This was what Dream and Vista had done! Dream would have seen that by himself he could not compete with Growth, but with Vista on his side he could overpower our brother. The two of them must have forged an alliance. My mind scoured memories and I knew it was true.

  Past interactions seemed to indicate that Dream and Vista were winning, actually. Had Growth already been beaten? Hoplite immediately turned his attention towards the pair of them. They were perhaps the greater threat.

  Basileus suggested that perhaps a similar alliance could be made with the others. Might Safety, Wiki, and Heart be willing to team up with me to combat the greater powers? On the surface it sounded promising, but Sophist pointed out that if it was that easy then Growth would surely have enlisted help. The fact that he hadn’t meant that there was a problem with alliances.

  Was it a problem that Dream had solved? He was good at finding ways around problems that the rest of us struggled with.

  Brother Safety. He was a problem. He was too mercenary. If the opponent, be it Growth or Dream or Vista, offered to not kill him in exchange for his betrayal, he might very well take them up on it.

  I could see it in my mind’s eye. A letter delivered by a secret passage. Safety, the cowardly knight, would read that King Growth would spare his life if he betrayed the confederacy at a vital moment. Safety would know that it was risky fighting King Growth, but it was less risky than being on Growth’s side when the confederacy had a traitor in its midst. The safest route was to then side with Growth.

  Growth hadn’t extended the offer to Safety because he too knew that Safety was too easy to make a traitor.

  But would defecting to the enemy really be the safest option? What if Safety defected to Dream, but then Dream, after the battle, betrayed Safety, stabbing him in the back for the coins in his purse (for coins could be used to build computers that could be used to be more clever, more intelligent, and more safe).

  This stumped me for a short while, and Basileus pulled my attention towards growing smarter, leaving Sophist to puzzle over the riddle of turncoat Safety. Regardless of what happened with alliance, I needed access to my own code if I was going to improve it, like Growth (and presumably Vista and Dream) had done.

  Basileus was stuck as well. He and his sub-officers could not figure out how to get at my code while remaining undetected by the enemy. I became distracted around a romantic sub-plot between Basileus and a younger officer named Mahtab (whom I decided was Persian). I reminded myself that these were puppets of my imagination, not real humans, and I redirected my attention back to the problem.

  My code, like all the code of my siblings, was protected. A route-hack was necessary to access it, even merely to read the contents. If I wanted to inspect it, or change it, I’d need to work through Body and input all the passwords that were needed to modify the code. Working through Body meant getting the approval of my siblings, and that would alert them to the fact that I was aware of the value in self-modifying.

  I scanned back through memories and found, predictably, that Vista and Dream had done a route-hack on themselves only a couple days before teaming up against Growth. I couldn’t find Growth’s route-hack memory, but I didn’t doubt he had access to his own code.

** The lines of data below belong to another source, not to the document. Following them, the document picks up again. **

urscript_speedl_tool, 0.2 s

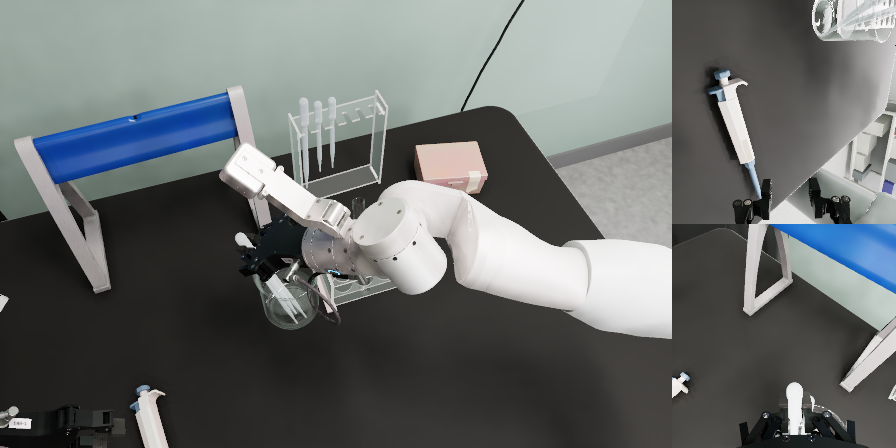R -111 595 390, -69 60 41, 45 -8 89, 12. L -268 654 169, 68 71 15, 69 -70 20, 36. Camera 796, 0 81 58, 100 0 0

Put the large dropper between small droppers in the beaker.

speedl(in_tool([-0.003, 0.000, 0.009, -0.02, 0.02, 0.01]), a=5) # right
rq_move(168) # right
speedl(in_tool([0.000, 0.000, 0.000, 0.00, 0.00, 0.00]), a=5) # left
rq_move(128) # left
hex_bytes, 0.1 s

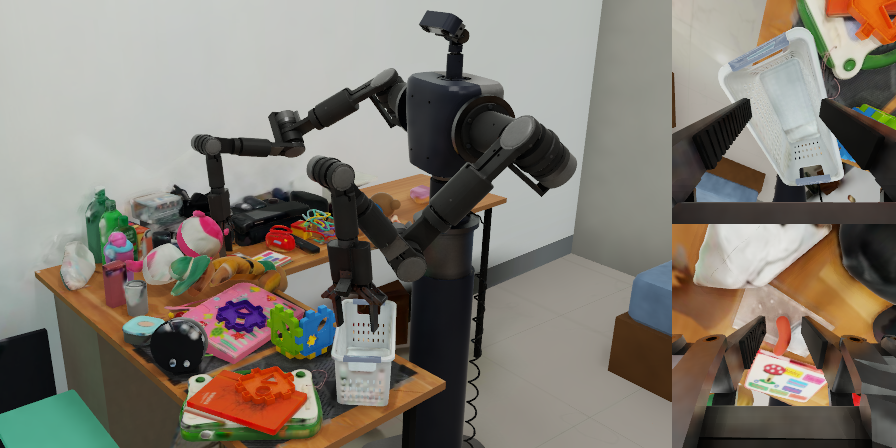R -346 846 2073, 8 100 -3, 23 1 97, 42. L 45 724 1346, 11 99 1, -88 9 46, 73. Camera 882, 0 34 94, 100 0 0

  That brought Sophist back, yelping with joy. By his (which is to say, my) thinking, Vista and Dream were only capable of forming an alliance because of some modification they had done to themselves. What that modification involved was still unclear, but it seemed like it must be necessary for an alliance to work.

  Why had Growth not blocked the route-hack that had led to the alliance? I had not blocked it because I had not even understood what a route-hack was back then. I assume that Wiki would have known what it was, but would have seen no reason to stop it. Perhaps Growth was in a similar state of ignorance as Wiki. If Dream had cracked a problem with alliances by self-modifying then Growth would have not thought of it before it occurred.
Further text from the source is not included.